Basic Probing on a Slope
- When probing on a steep slope, always ensure that you are inserting the probe perpendicular to the snow.
- Expand from your initial probe point in a spiral manner ensuring that the distance between the spiral arms is around 30 centimeters
- If you hit something you believe is a body (resistant than the snow but more squishy than rocks and the ground) leave the probe in place to mark the location
- Call in the shoveling team to dig up or if you are alone, grab a shovel and start digging
- Remember to take note of the probe’s depth. If the probe indicates a meter or less, start digging immediately behind the probe
- If its deeper than a meter, use multiples of 1.5 to determine how far from the probe you should start digging. For instance, 2 meters deep means 2 x 1.5 = 3M. Star digging at a radius of 3 meters from the probe
- Remember that since you don’t what part of the body you hit, you might have to narrow down to the probe point before finding the person
Pro Tip: Don’t always look for the consistency of a human body under warm skiing clothes. Sometimes, you might hit the helmet, goggles or boots. Also, factor in the depth of the other probes you made. Anything closer to the top than an initial probe could indicate that you found something.

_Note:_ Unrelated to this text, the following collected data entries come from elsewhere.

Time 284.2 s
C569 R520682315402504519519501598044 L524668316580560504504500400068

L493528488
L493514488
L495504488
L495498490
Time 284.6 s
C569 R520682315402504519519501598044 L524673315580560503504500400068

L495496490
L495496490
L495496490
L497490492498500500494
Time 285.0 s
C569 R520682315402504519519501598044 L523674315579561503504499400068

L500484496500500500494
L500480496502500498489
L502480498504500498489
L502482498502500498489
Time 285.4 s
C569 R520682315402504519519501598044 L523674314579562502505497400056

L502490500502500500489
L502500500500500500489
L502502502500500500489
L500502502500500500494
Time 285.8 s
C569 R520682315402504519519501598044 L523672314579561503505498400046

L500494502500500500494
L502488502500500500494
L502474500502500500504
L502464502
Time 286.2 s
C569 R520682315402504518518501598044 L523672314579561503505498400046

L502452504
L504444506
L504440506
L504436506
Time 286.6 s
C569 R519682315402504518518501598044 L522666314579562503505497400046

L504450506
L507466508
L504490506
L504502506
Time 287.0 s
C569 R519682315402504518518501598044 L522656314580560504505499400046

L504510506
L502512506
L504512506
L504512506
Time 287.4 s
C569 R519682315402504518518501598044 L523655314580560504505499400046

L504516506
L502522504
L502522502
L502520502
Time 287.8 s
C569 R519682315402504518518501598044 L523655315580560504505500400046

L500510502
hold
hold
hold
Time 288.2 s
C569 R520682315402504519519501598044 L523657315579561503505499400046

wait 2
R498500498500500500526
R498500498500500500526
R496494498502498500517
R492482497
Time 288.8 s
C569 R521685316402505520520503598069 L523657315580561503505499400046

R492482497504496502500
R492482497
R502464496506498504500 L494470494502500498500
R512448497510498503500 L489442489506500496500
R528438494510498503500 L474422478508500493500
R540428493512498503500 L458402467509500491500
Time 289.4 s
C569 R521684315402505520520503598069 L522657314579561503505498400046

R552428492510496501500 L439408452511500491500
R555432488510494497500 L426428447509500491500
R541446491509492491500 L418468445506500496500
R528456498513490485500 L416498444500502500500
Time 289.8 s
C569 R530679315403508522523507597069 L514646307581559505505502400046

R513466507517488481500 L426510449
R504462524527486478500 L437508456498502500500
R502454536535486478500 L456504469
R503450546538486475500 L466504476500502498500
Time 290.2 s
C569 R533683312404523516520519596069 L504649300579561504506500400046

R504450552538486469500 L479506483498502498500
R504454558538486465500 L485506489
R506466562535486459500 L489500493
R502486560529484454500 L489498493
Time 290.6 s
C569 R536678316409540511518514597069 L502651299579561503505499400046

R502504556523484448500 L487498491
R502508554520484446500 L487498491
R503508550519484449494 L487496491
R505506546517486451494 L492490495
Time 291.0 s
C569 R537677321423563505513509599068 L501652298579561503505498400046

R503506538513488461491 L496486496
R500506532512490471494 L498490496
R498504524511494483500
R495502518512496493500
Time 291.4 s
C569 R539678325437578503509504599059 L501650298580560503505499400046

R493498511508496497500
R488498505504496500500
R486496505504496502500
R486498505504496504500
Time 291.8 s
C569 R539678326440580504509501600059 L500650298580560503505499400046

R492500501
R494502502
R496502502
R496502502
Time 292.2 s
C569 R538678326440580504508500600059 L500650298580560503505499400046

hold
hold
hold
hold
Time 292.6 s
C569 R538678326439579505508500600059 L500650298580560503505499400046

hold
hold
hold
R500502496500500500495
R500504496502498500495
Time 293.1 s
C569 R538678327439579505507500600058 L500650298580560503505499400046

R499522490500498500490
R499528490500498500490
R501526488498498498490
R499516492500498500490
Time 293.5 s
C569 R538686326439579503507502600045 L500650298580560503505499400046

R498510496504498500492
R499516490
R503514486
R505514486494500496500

Finding your friend or a victim fast is crucial after an avalanche. This can only happen if you have the right probes and know how to use them. You also need extra security equipment like locator beacons to help zero the search down to around 3 meters.
Buy a locator beacon for your loved ones, and yourself, before heading out. Also, ensure that everyone packs some avalanche probes and shovels for instant rescue work. In addition to this, no matter how much fun you are having, maintain situational awareness and keep a mental note of where everyone is at all times.
This will give you a rough last seen position for most people in case of anything.